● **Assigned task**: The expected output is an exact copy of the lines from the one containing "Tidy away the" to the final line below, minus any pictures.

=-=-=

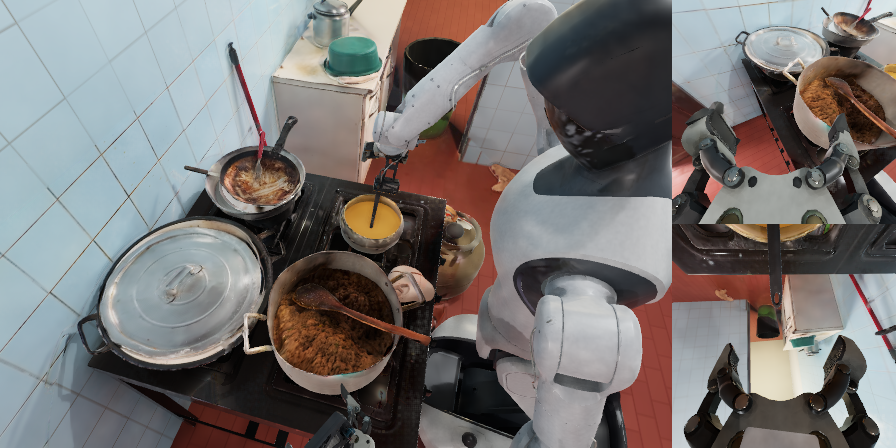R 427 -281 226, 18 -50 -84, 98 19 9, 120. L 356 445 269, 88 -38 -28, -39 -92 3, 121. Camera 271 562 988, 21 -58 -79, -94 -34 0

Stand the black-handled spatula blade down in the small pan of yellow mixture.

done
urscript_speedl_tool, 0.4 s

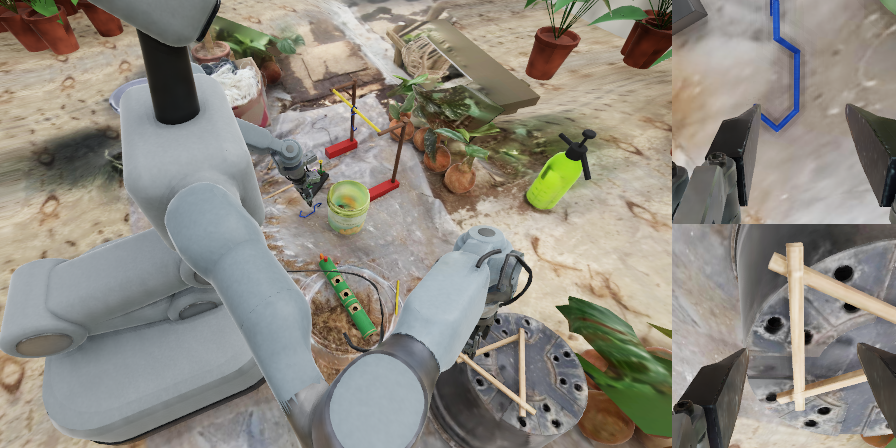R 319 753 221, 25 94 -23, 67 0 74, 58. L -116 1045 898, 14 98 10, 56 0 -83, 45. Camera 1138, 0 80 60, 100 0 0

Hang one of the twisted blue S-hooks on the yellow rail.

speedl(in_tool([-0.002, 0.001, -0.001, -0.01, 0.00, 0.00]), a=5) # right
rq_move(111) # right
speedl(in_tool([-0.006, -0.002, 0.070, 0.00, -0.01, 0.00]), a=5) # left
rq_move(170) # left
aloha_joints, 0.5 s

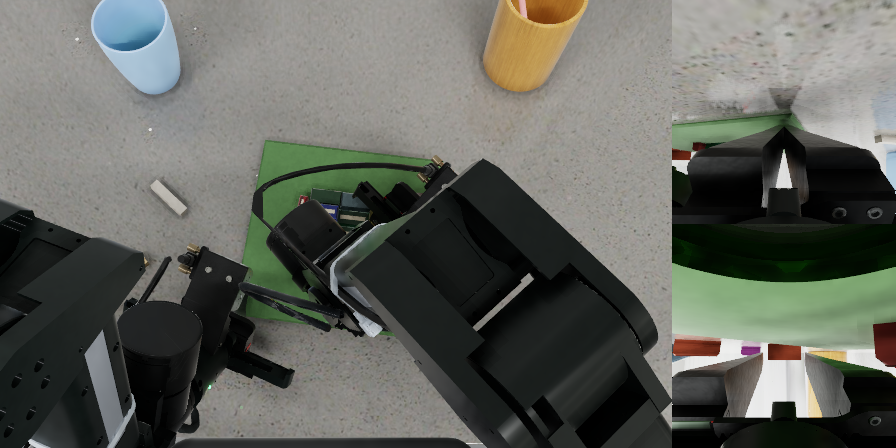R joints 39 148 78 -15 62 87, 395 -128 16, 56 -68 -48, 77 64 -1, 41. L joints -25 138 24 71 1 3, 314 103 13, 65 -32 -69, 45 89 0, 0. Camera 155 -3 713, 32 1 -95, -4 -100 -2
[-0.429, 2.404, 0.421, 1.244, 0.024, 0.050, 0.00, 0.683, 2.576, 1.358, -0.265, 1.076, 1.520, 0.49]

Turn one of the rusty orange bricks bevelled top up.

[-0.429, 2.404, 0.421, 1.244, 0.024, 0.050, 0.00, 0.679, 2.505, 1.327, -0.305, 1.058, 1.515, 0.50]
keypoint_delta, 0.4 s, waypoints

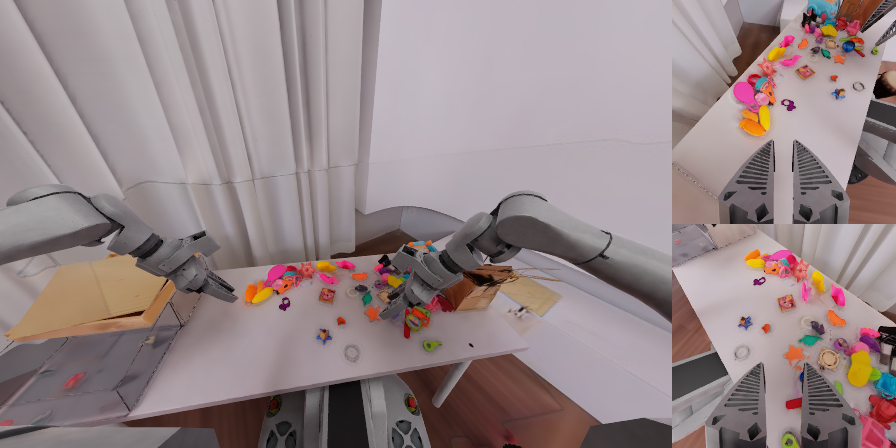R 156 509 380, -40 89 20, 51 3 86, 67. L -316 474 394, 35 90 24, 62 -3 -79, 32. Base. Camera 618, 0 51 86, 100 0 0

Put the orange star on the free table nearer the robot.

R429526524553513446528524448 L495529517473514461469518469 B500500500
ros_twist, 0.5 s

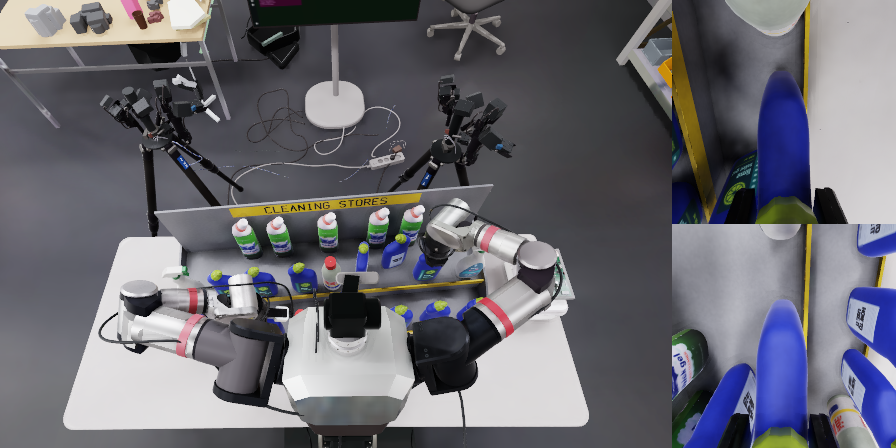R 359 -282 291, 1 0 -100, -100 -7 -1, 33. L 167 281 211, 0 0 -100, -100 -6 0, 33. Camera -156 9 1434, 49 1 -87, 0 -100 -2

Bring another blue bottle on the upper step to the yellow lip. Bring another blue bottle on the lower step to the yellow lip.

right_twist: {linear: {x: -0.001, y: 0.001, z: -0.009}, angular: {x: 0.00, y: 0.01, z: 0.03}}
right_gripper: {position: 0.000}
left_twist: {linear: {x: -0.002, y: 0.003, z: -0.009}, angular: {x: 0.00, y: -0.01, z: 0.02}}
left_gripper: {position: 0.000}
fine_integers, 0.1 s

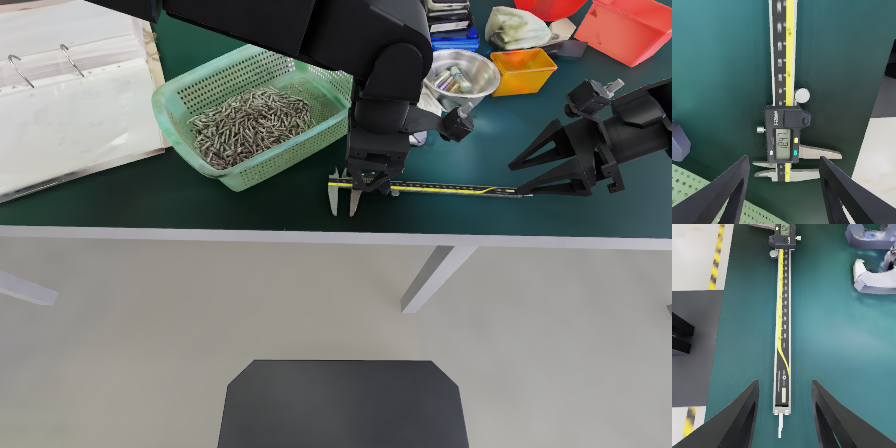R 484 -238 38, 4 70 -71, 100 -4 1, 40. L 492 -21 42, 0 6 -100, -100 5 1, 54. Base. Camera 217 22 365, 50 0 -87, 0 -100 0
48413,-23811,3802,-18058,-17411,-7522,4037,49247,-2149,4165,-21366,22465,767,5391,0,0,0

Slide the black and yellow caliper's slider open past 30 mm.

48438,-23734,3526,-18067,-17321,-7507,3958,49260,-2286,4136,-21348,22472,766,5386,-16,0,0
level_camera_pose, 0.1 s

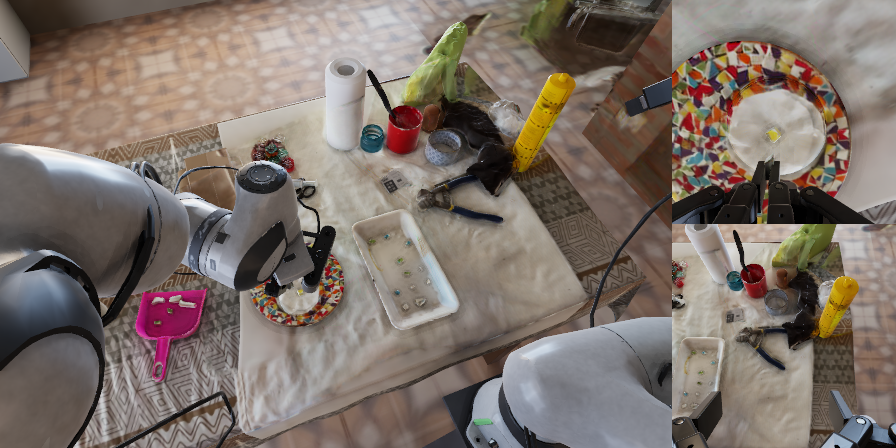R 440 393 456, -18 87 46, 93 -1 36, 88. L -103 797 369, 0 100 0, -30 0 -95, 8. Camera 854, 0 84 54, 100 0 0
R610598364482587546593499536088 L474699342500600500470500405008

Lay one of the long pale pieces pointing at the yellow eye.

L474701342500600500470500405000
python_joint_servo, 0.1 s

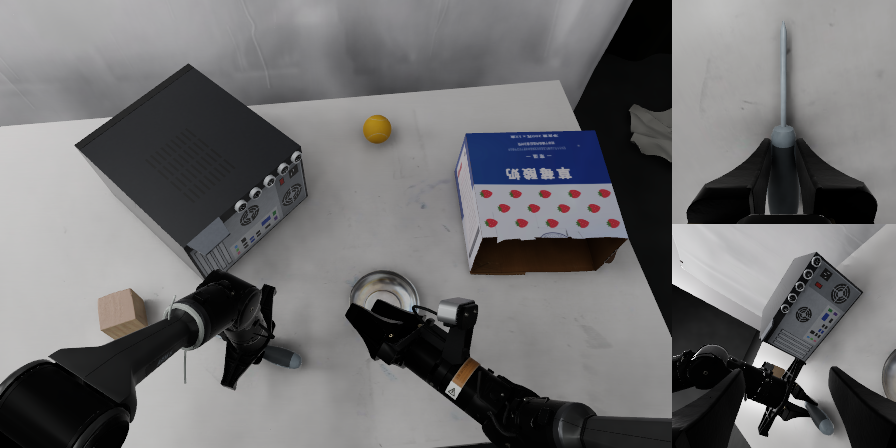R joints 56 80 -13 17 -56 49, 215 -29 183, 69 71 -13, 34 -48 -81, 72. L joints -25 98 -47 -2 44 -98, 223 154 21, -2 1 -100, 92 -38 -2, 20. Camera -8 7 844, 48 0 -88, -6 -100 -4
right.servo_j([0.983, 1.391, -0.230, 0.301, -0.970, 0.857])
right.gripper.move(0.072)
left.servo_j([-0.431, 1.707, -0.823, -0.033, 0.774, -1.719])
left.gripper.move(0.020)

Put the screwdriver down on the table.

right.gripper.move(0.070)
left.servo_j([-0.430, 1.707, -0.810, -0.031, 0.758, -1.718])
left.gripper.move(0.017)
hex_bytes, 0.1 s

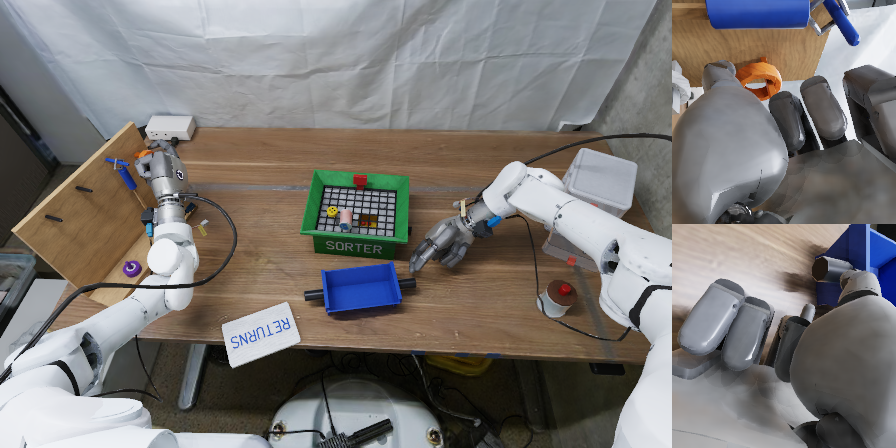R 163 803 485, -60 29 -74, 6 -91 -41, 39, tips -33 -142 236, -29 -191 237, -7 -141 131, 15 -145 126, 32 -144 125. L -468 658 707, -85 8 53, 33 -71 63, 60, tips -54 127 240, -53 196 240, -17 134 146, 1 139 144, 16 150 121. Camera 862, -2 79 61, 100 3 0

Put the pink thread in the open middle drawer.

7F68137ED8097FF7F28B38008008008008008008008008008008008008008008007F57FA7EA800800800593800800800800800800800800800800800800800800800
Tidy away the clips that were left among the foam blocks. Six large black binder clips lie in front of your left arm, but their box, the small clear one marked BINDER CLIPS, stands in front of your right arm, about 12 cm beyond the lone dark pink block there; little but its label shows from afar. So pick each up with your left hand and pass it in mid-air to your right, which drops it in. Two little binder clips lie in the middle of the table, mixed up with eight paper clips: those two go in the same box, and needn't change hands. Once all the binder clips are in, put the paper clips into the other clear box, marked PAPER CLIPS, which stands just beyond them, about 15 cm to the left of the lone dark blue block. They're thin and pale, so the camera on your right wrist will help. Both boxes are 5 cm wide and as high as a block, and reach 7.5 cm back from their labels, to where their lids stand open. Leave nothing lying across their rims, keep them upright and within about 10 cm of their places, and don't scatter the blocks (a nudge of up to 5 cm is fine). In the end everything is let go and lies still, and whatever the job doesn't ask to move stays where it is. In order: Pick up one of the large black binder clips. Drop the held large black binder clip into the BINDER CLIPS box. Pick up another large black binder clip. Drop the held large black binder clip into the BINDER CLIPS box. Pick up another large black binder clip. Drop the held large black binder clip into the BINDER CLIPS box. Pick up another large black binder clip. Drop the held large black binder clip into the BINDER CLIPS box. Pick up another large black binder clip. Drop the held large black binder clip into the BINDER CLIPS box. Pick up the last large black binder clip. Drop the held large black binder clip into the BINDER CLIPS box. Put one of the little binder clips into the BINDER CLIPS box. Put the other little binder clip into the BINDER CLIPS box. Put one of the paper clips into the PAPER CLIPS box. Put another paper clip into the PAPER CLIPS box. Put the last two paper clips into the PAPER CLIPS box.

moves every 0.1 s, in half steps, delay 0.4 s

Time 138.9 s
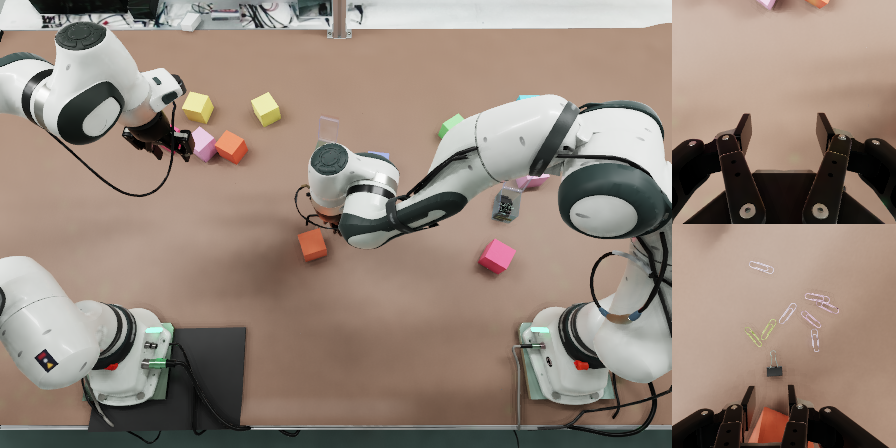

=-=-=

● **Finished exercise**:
Tidy away the clips that were left among the foam blocks. Six large black binder clips lie in front of your left arm, but their box, the small clear one marked BINDER CLIPS, stands in front of your right arm, about 12 cm beyond the lone dark pink block there; little but its label shows from afar. So pick each up with your left hand and pass it in mid-air to your right, which drops it in. Two little binder clips lie in the middle of the table, mixed up with eight paper clips: those two go in the same box, and needn't change hands. Once all the binder clips are in, put the paper clips into the other clear box, marked PAPER CLIPS, which stands just beyond them, about 15 cm to the left of the lone dark blue block. They're thin and pale, so the camera on your right wrist will help. Both boxes are 5 cm wide and as high as a block, and reach 7.5 cm back from their labels, to where their lids stand open. Leave nothing lying across their rims, keep them upright and within about 10 cm of their places, and don't scatter the blocks (a nudge of up to 5 cm is fine). In the end everything is let go and lies still, and whatever the job doesn't ask to move stays where it is. In order: Pick up one of the large black binder clips. Drop the held large black binder clip into the BINDER CLIPS box. Pick up another large black binder clip. Drop the held large black binder clip into the BINDER CLIPS box. Pick up another large black binder clip. Drop the held large black binder clip into the BINDER CLIPS box. Pick up another large black binder clip. Drop the held large black binder clip into the BINDER CLIPS box. Pick up another large black binder clip. Drop the held large black binder clip into the BINDER CLIPS box. Pick up the last large black binder clip. Drop the held large black binder clip into the BINDER CLIPS box. Put one of the little binder clips into the BINDER CLIPS box. Put the other little binder clip into the BINDER CLIPS box. Put one of the paper clips into the PAPER CLIPS box. Put another paper clip into the PAPER CLIPS box. Put the last two paper clips into the PAPER CLIPS box.

moves every 0.1 s, in half steps, delay 0.4 s

Time 138.9 s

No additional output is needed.